3. Inspection.--(1) All parties shall complete inspection of all documents disclosed within thirty days of the date of filing of the written statement or written statement to the counterclaim, whichever is later. The Court may extend this time limit upon application at its discretion, but not beyond thirty days in any event. (2) Any party to the proceedings may seek directions from the Court, at any stage of the proceedings, for inspection or production of documents by the other party, of which inspection has been refused by such party or documents have not been produced despite issuance of a notice to produce.
(3) Order in such application shall be disposed of within thirty days of filing such application, including filing replies and rejoinders (if permitted by Court) and hearing.
(4) If the above application is allowed, inspection and copies thereof shall be furnished to the party seeking it, within five days of such order.

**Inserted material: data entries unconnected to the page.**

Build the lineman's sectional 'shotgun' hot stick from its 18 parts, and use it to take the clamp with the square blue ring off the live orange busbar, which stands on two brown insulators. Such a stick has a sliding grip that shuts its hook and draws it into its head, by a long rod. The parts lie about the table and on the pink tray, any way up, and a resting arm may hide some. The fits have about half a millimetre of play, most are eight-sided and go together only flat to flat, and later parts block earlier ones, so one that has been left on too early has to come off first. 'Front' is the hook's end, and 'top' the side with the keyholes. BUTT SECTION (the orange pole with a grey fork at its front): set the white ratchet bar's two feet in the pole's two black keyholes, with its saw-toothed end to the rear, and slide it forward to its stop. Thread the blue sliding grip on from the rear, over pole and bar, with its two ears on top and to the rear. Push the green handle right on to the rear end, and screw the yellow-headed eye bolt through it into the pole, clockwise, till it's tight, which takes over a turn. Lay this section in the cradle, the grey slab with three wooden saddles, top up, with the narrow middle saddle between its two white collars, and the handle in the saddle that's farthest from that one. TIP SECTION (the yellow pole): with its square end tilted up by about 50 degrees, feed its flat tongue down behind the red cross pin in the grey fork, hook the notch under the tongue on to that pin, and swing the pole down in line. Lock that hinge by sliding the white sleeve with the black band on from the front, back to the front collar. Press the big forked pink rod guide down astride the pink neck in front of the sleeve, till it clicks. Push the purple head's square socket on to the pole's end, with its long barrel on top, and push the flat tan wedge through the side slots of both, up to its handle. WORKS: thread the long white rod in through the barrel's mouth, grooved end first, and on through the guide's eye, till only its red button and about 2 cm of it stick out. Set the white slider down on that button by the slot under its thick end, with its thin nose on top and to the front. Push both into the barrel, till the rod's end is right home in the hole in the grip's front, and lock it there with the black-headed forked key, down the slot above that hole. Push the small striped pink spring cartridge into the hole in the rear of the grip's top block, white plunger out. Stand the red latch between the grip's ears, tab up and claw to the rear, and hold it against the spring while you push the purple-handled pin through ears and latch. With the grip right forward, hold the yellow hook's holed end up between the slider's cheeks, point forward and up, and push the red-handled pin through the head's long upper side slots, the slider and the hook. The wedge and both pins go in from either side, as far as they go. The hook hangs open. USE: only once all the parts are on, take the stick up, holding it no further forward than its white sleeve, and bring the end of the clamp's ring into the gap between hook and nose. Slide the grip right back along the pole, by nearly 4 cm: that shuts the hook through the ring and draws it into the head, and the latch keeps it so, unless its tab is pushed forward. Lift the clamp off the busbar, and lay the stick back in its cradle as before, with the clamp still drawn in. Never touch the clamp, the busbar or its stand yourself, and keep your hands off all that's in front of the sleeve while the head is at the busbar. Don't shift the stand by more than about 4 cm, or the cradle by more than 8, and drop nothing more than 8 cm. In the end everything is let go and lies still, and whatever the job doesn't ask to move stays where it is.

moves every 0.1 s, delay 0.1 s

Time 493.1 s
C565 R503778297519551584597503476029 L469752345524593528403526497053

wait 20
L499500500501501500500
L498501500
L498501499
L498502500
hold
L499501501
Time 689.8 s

(5) No party shall be permitted to rely on a document, which it had failed to disclose or of which inspection has not been given, save and except with leave of Court. (6) The Court may impose exemplary costs against a defaulting party, who wilfully or negligently failed to disclose all documents pertaining to a suit or essential for a decision therein and which are in their power, possession, control or custody or where a Court holds that inspection or copies of any documents had been wrongfully or unreasonably withheld or refused.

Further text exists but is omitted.